そのとき何の前触れもなく、背後でドアが開いた。
「失礼しまーす。あ、やっぱりここにいた」
由比は振り返らなかった。振り返ることができなかった。
「ほら、さっき由比さんが色々落としていったから、持ってきてあげたんですよ」
由比は首を垂れて、静かに息を吐いた。それから俯いたままドアに向かうと、男の顔を見ずにその手から荷物を引ったくり、開いたままのドアから駆け出した。後ろは見なかった。そのまま階段を駆け下りてエントランスを抜ける。彼は駅まで何も考えずに走り続けた。そうしていないと、自分の血液の冷たさに凍りついてしまいそうだった。

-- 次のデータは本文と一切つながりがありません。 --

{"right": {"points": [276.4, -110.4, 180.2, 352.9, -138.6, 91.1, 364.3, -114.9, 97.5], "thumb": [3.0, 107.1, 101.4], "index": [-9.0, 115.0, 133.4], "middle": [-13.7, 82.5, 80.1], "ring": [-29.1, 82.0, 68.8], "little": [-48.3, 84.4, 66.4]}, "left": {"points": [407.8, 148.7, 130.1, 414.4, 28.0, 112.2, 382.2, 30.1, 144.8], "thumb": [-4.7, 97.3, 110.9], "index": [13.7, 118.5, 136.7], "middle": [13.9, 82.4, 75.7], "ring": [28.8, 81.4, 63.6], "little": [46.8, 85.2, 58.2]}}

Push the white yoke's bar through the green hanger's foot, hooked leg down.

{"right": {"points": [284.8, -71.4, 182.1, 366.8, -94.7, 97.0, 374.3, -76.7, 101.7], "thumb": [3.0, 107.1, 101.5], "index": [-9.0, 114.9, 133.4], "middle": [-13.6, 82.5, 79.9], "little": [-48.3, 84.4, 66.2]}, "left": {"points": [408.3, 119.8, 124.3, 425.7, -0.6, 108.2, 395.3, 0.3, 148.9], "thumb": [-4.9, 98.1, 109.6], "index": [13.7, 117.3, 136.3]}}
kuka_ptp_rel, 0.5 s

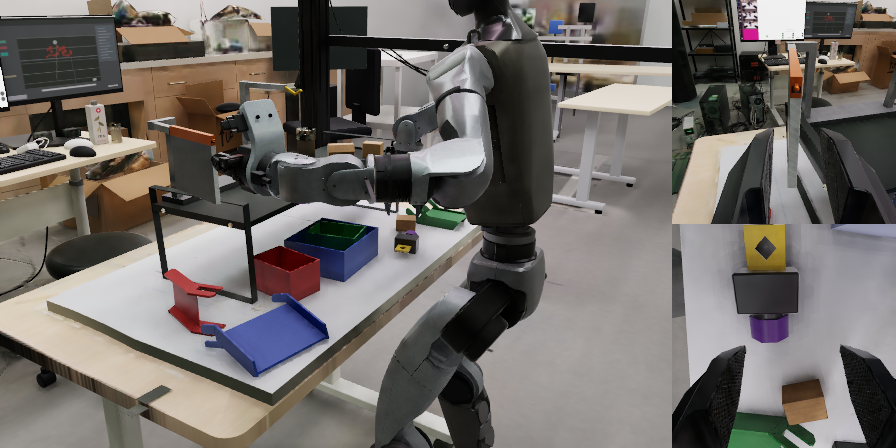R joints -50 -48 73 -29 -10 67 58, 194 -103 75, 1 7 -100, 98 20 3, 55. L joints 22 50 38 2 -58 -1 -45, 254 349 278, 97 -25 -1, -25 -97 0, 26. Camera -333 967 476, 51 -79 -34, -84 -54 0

エレベーターに乗れない靴底は、くすんだアパートの階段を叩き続ける。
手にはコートと鞄、そして一冊の本。スラックスのポケットの中で震える機械を、もう片方の手で探り出し、二階から三階へ。
「――もしもし」
そう、あれも確か、秋の終わりだった。
『ち……ちか、く……』
――チカ君。
『……よ……した……か……さ…………が……っ』
あのときも、やはり姉は泣いていた。
けれど言葉ははっきりとしていた。
――チカ君、お願いがあるの。
素肌にフローリングが、冷たかった。
――お願い、チカ君。
ぬるい液体が脚の間でべとついて、血の匂いがした。
――ありがとう……チカ君。
十年。
「姉さん」
あれから十年、間違えずに生きてきた。
そう信じていた。
『……ちか……くん……』
だが、もしあのとき既に間違えていたのだとしたら。
「――姉さん、切るよ」
由比誓という人生は、いったい何だったのだろう。
死んだ機械を握り締めて、三階から、四階へ。